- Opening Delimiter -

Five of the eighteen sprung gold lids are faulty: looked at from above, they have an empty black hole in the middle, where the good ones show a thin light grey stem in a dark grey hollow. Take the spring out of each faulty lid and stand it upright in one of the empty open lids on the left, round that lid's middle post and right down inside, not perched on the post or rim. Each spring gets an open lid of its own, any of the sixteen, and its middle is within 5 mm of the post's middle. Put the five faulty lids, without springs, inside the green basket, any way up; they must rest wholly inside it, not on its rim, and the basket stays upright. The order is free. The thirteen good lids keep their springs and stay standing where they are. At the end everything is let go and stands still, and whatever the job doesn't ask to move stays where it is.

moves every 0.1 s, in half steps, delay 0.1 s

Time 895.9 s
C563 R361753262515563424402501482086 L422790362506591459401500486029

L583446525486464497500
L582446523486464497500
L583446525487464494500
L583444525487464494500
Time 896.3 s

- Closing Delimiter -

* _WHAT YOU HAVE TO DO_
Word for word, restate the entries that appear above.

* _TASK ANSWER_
Five of the eighteen sprung gold lids are faulty: looked at from above, they have an empty black hole in the middle, where the good ones show a thin light grey stem in a dark grey hollow. Take the spring out of each faulty lid and stand it upright in one of the empty open lids on the left, round that lid's middle post and right down inside, not perched on the post or rim. Each spring gets an open lid of its own, any of the sixteen, and its middle is within 5 mm of the post's middle. Put the five faulty lids, without springs, inside the green basket, any way up; they must rest wholly inside it, not on its rim, and the basket stays upright. The order is free. The thirteen good lids keep their springs and stay standing where they are. At the end everything is let go and stands still, and whatever the job doesn't ask to move stays where it is.

moves every 0.1 s, in half steps, delay 0.1 s

Time 895.9 s
C563 R361753262515563424402501482086 L422790362506591459401500486029

L583446525486464497500
L582446523486464497500
L583446525487464494500
L583444525487464494500
Time 896.3 s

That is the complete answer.